In this part, you should discuss any important limitations or caveats to your results with respect to answering your research questions. For example, if you don’t have as much data as you would like or are unable to fairly evaluate the performance of a predictive model, explain and contextualize those limitations.

Finally, provide a brief discussion of future work. This could explain how future research might address the limitations you outline, or it could pose additional follow-up research questions based on your results so far. In short, explain how an informed reader (such as a peer in the class) could improve on and extend your results.

Part 5: Conclusion

Provide a brief (one or two paragraphs) summary of your results. This summary of results should address your research questions. For example, if one of your research questions was “Did COVID-19 result in bankruptcy in North Carolina during 2020?” then a possible (and purely hypothetical) summary of results might be “We aggregate the public records disclosures of small businesses in North Carolina from January 2019 to December 2020 and find substantial evidence that COVID-19 did result in a moderate increase in bankruptcy during 2020. This increase is not geographically uniform and is concentrated during summer and fall 2020. We also examined the impact of federal stimulus but cannot provide an evaluation of its impact from the available data.”

(Optional) Part 6: Appendix of additional figures and tables

If you are struggling to keep your report within the 5-7 page limit, you may move some of your figures and tables to an optional appendix that will not count against your page limit. However, your report should stand on its own without the appendix. The appendix is for adding more nuance to your results, not to give you more space to talk about your results. Succinctness is an important skill to practice when doing data science.

Grading Rubric

Final reports will be evaluated on the following criterion-based rubric. Reports satisfying all criteria will receive full credit.

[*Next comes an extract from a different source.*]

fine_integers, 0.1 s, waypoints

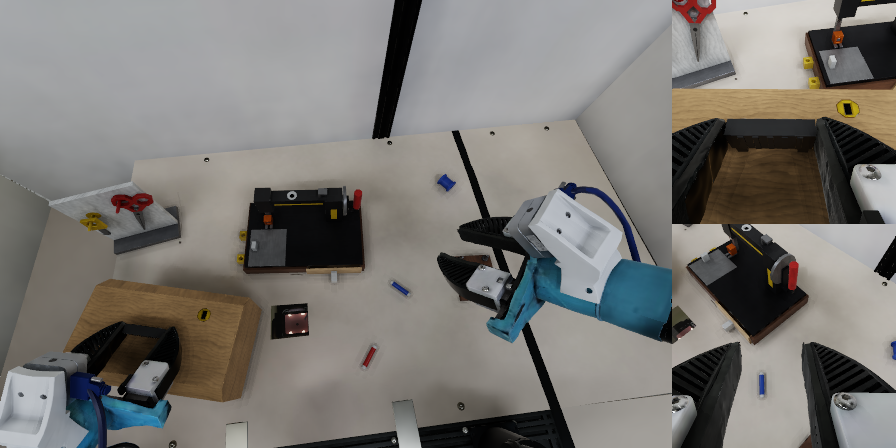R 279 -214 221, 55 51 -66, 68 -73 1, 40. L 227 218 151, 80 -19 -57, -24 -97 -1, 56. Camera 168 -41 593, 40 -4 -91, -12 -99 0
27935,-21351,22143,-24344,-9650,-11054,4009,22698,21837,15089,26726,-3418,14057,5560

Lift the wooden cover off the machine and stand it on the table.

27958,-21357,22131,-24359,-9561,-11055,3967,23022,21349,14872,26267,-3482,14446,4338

  1. Submits a relevant document satisfying general requirements – If you submit a report that is over the page limit (not counting the appendix), you will lose points.
  2. Includes a brief introduction to the topic of interest
  3. Poses one or more concrete research questions
  4. Provides a reasonable justification that research questions are relevant
  5. Includes a discussion of concrete/specific data sources
  6. Provides results in the form of analysis, tables, visualization, etc.
  7. Final tables and visualizations are properly labeled and legible
  8. Results provide reasonable answers to research questions and interpretation is provided in the text. Some results may be negative or incomplete (with discussion) but should provide some concrete evidence toward answers to research questions.
  9. Results and methods demonstrate substantial effort and progress over the course of the project
  10. Methods used to obtain results are described in sufficient detail to understand and interpret results
  11. Methods used are generally appropriate and do not contain significant methodological errors
  12. Provides a link/reference to additional materials (e.g., code and data stored in Box or GitLab)
  13. Provides a reasonable discussion of any limitations to the results
  14. Provides a reasonable discussion of future work and how the results could be extended
  15. Provides a conclusion
  16. Final writeup is edited and polished. Can have one or two typos or grammatical errors, but the document is sufficiently edited as to not distract or confuse the reader.